Lefschetz number

Definition

For a continuous map between spaces with finitely generated homology

Suppose ${\displaystyle X}$ and ${\displaystyle Y}$ are topological spaces, and each of them is a space with finitely generated homology. Suppose ${\displaystyle f}$ is a continuous map from ${\displaystyle X}$ to ${\displaystyle Y}$. The Lefschetz number or Lefschetz trace of ${\displaystyle f}$, denoted ${\displaystyle \lambda (f)}$, is defined as follows:

For each ${\displaystyle i}$, denote by ${\displaystyle r_{i}}$ the rank of the free part of the map ${\displaystyle H_{i}(f):H_{i}(X)\to H_{i}(Y)}$. One way of thinking of this is that we consider the sub-map between the free part of ${\displaystyle H_{i}(X)}$ and the free part of ${\displaystyle H_{i}(Y)}$, and look at the rank of the matrix used to describe this map.

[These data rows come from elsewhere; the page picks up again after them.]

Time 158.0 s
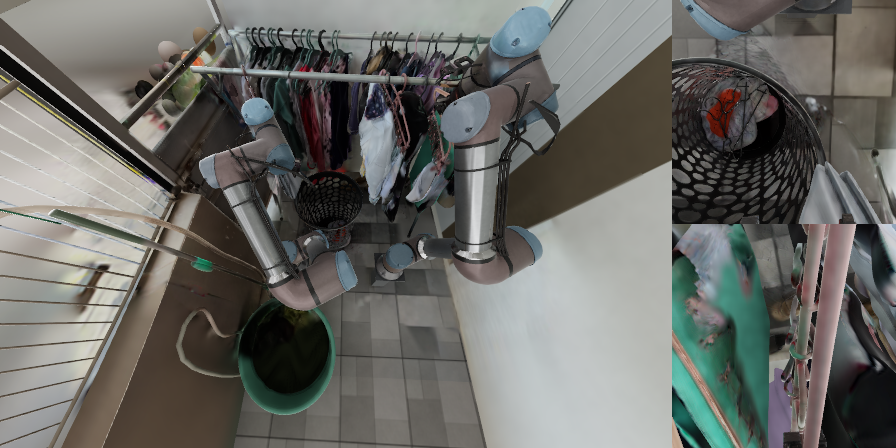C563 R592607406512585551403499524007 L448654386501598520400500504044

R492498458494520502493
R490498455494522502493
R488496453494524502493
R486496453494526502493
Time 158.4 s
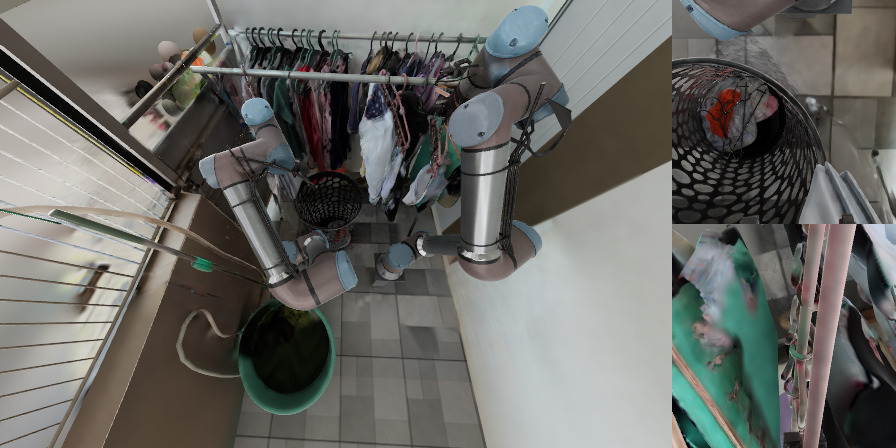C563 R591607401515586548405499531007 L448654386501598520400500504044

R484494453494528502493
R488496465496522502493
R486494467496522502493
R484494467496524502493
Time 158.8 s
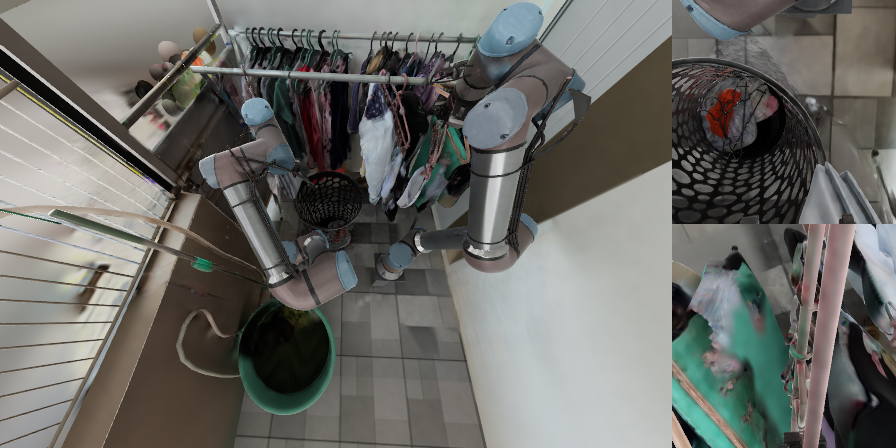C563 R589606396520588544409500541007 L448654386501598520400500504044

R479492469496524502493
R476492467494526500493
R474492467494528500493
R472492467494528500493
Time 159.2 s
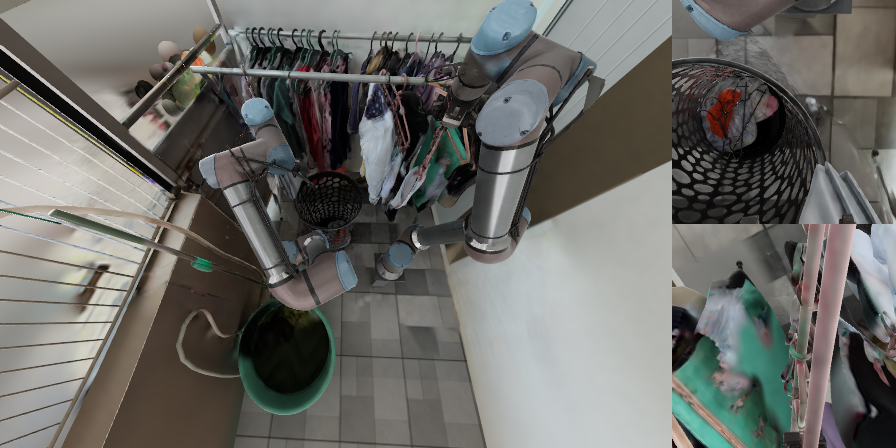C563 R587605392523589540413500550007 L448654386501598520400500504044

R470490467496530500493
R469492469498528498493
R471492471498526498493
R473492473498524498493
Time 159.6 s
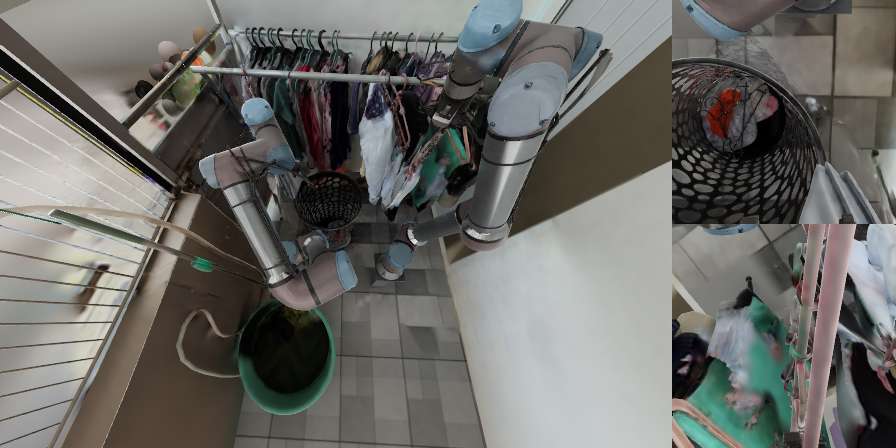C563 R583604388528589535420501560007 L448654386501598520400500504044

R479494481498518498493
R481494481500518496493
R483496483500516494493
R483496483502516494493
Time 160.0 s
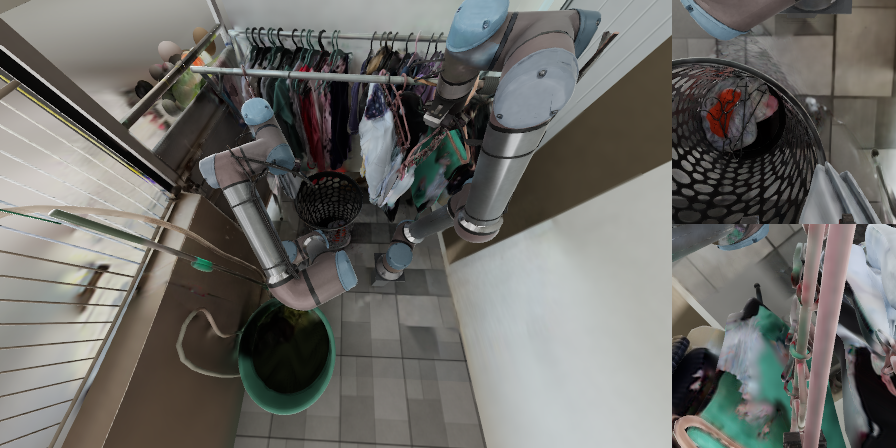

Then, the Lefschetz number of ${\displaystyle f}$ is:

${\displaystyle \lambda (f)=\sum _{i=0}^{n}(-1)^{i}r_{i}}$

Facts

• The Lefschetz number of the identity map from a space with finitely generated homology to itself equals the Euler characteristic of the space.
• The Lefschetz number of a map from an empty space is ${\displaystyle 0}$.
• The Lefschetz number of a map from a contractible space to any space is ${\displaystyle 1}$.
• The Lefschetz number of a map from any space to a contractible space is ${\displaystyle 1}$.
• Lefschetz fixed-point theorem: This states that if the Lefschetz number of a map from a compact polyhedron to itself is nonzero, then the map must have a fixed point.